Помню, как он приходил на балкон (мне было предписано спать на свежем воздухе зимой и летом, чтобы «проветривать» легкие) одетый в роскошный халат в розово-голубых разводах, и разъяснял мне, «что есть террор».
— Вообрази, Лёня, что видишь перед собой огромного толстяка, выжимающего из людей последние соки… Ты посмеиваешься и думаешь: «Уже скоро, старина, совсем скоро…» Он тебя не видит. Ты где-то там, в тени. Делаешь движение… вот так… поднимаешь руку… Бомба небольшая, ее легко спрятать — завернуть в платок, засунуть в букет… Фьюить!.. Полетела! Старика разорвало в клочья…
Возбужденный шепот Швонна прерывался взрывами смеха.
— И душа его отлетела… animula vagula, blandula [2] (Швонн, как и бедняга Курилов, обожал крылатые латинские выражения…)
Он все время шевелил пальцами, как будто заплетал косички, его профиль с крючковатым носом и тонкими губами отчетливо выделялся на фоне освещенного луной ночного неба и посеребренных снегом елей.
Один из руководителей партии время от времени передавал Швонну крупные суммы денег — я никогда не понимал, как именно это осуществлялось. Кое-кто — но не я — считал его провокатором охранки.
2
Душонка непостоянная и льстивая (лат.)
Именно Швонн в 1903 году повез меня на заседание Исполнительного комитета. Холодной ясной зимней ночью мы ехали в Лозанну по зубчатой узкоколейке, спускавшейся вдоль покрытых жесткой ледяной коркой склонов. Других пассажиров в вагоне не было. Швонн облачился в широкий пастушеский плащ, но шляпы, несмотря на холод, как всегда, не надел.
Он продолжил разговор о Кашалоте.
Комитет дважды посылал боевиков для устранения министра — оба были задержаны и повешены. Комитет констатировал, что никто из членов организации не сумеет совершить покушение: слишком уж хорошо работает полиция. Маскироваться бессмысленно, а арест скомпрометирует других членов партии.
С некоторых пор иностранная пресса не публиковала сообщений о терактах, а покушение на Курилова следовало осуществить на глазах у всех, в присутствии послов иностранных государств, в общественном месте, во время церемонии или праздника, что удесятеряло сложность задачи.
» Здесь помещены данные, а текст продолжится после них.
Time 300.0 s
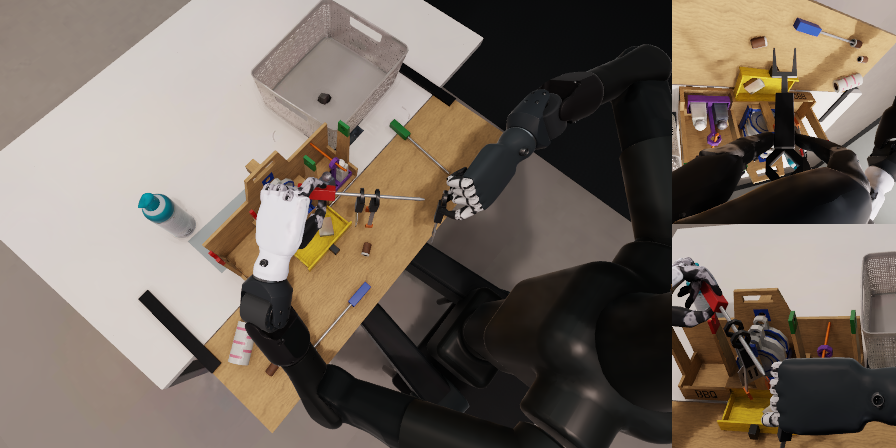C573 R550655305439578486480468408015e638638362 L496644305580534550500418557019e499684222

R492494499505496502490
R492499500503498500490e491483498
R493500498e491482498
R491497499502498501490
Меня никто не знал — ни полиция, ни революционеры в России, я говорил по-русски, хоть и с сильным иностранным акцентом, кроме того, мне не составит труда въехать в страну по швейцарскому паспорту.
Сегодня, по прошествии стольких лет, я не могу вспомнить, что чувствовал, слушая тихий голос Швонна. Считалось, что Комитет приговаривает к смерти только виновных, я рисковал жизнью и мог погибнуть вместе со своей жертвой, что оправдывало убийство и отпускало убийце грехи. В двадцать два года я был совсем другим человеком. Я не видел ничего, кроме санатория Швонна и темной комнатенки в Монруже. Я спешил жить, мне казалось, что я держу в своих руках судьбу другого человека, и это ощущение мне нравилось…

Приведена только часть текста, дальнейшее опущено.